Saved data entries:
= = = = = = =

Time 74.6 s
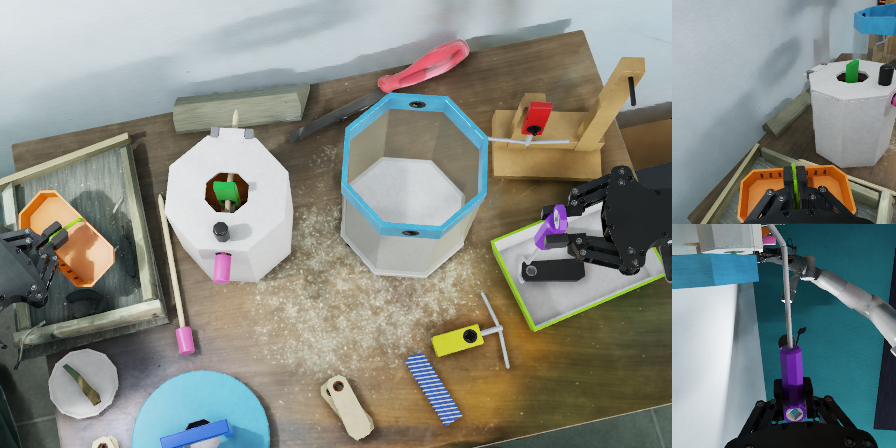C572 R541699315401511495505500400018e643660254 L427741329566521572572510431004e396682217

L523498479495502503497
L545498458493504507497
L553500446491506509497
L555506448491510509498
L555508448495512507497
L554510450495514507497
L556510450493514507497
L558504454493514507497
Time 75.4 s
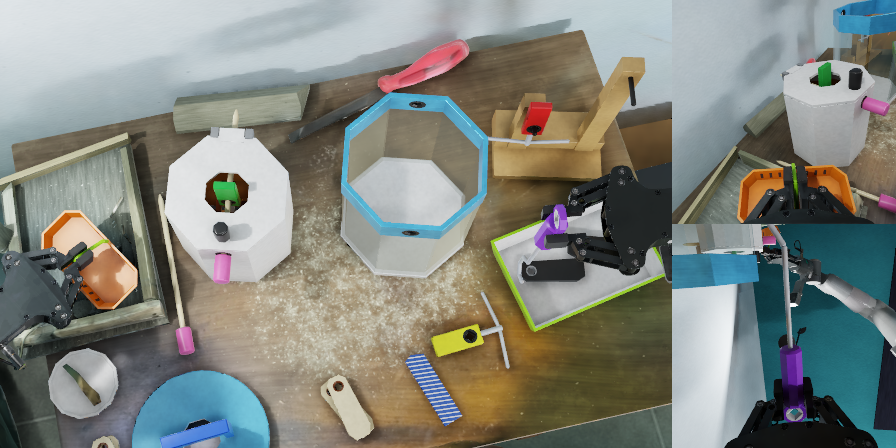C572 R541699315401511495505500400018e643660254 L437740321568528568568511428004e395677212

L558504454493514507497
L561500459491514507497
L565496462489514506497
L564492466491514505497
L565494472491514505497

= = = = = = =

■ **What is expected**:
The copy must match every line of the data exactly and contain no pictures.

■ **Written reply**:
Time 74.6 s
C572 R541699315401511495505500400018e643660254 L427741329566521572572510431004e396682217

L523498479495502503497
L545498458493504507497
L553500446491506509497
L555506448491510509498
L555508448495512507497
L554510450495514507497
L556510450493514507497
L558504454493514507497
Time 75.4 s
C572 R541699315401511495505500400018e643660254 L437740321568528568568511428004e395677212

L558504454493514507497
L561500459491514507497
L565496462489514506497
L564492466491514505497
L565494472491514505497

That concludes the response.